Get the project files
Start from the official repository or package so the first run matches the documented behavior.
$ git clone https://github.com/666ghj/MiroFish.gitInstall or build dependencies
Run the next setup command detected from the project documentation.
$ docker-compose.ymlAdoption guidance and sources
Practical use cases
Agent workflow prototype
Use it to validate task decomposition, tool calling, memory, tool permissions, and result review loops.
A Simple and Universal Swarm Intelligence Engine, Predicting Anything.
This is one of the documented reasons to evaluate MiroFish before choosing a stack.
Focus area: agent-memory
This is one of the documented reasons to evaluate MiroFish before choosing a stack.
AI Agents project comparison
Compare MiroFish with similar projects before committing to a stack.
Before adopting
- Complete one clean-environment verification using the official MiroFish setup path.
- Review repository license, model weights, external services, and dependency terms for your use case.
- Check recent commits, release cadence, issue response, and documentation depth.
- Evaluate output quality, latency, resource usage, and recovery behavior with a small dataset.
Configuration notes
- Check exposed ports, mounted volumes, and environment variables before running the container in a shared environment.
Sources checked
These links are used to verify repository, documentation, or tutorial details.
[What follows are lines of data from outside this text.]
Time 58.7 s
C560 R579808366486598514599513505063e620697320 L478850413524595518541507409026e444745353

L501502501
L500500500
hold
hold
Review the source pages before adopting the project.
Troubleshooting
- If Docker startup fails, check port conflicts, image pull permissions, and volume paths first.
- If installation fails, first confirm the command is being run from the README-specified directory.
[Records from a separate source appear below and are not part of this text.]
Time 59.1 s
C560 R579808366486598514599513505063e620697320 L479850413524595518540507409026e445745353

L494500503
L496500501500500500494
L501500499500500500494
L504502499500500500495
- If dependencies conflict, retry in a fresh virtual environment, container, or working directory.
- If output looks wrong, return to the smallest documented MiroFish example before adding complex data.
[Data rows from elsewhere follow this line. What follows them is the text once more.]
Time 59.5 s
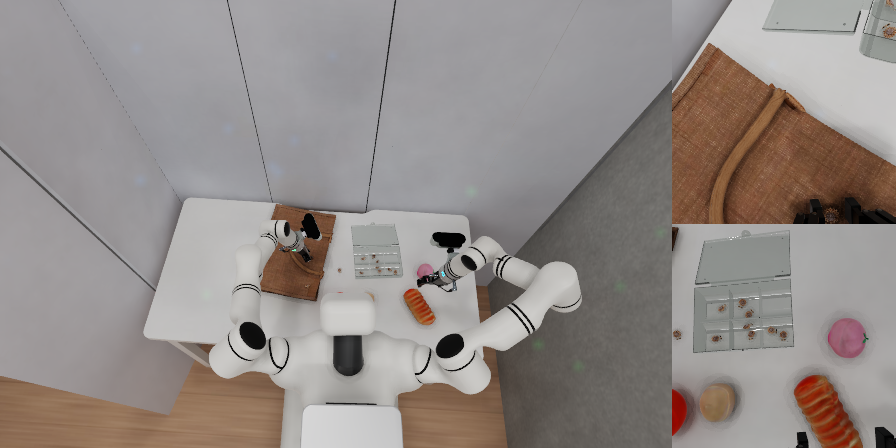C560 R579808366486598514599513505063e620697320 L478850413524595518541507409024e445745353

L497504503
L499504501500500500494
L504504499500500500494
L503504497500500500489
- For keys, model files, or external services, verify environment variables, local paths, and permissions one by one.
What is MiroFish?
MiroFish is an open-source ai agents project. A Simple and Universal Swarm Intelligence Engine, Predicting Anything. 简洁通用的群体智能引擎,预测万物
How do I install MiroFish?
Start with the official README. The first detected setup step is: git clone https://github.com/666ghj/MiroFish.git.
Is MiroFish beginner-friendly?
If you already know the Python ecosystem, start with the smallest example. Otherwise test it in an isolated environment first.
Can MiroFish be used commercially?
GitHub detected the AGPL-3.0 repository license, which does not by itself confirm commercial permission. Review repository obligations and any model weights, datasets, dependencies, or external services before commercial adoption.
Does MiroFish need a GPU?
GPU requirements depend on the workload, model, and dataset size. Start with the smallest README example before scaling up.
How should I decide whether to adopt MiroFish?
Evaluate setup cost, maintenance activity, issue health, license terms, and fit with your real workflow.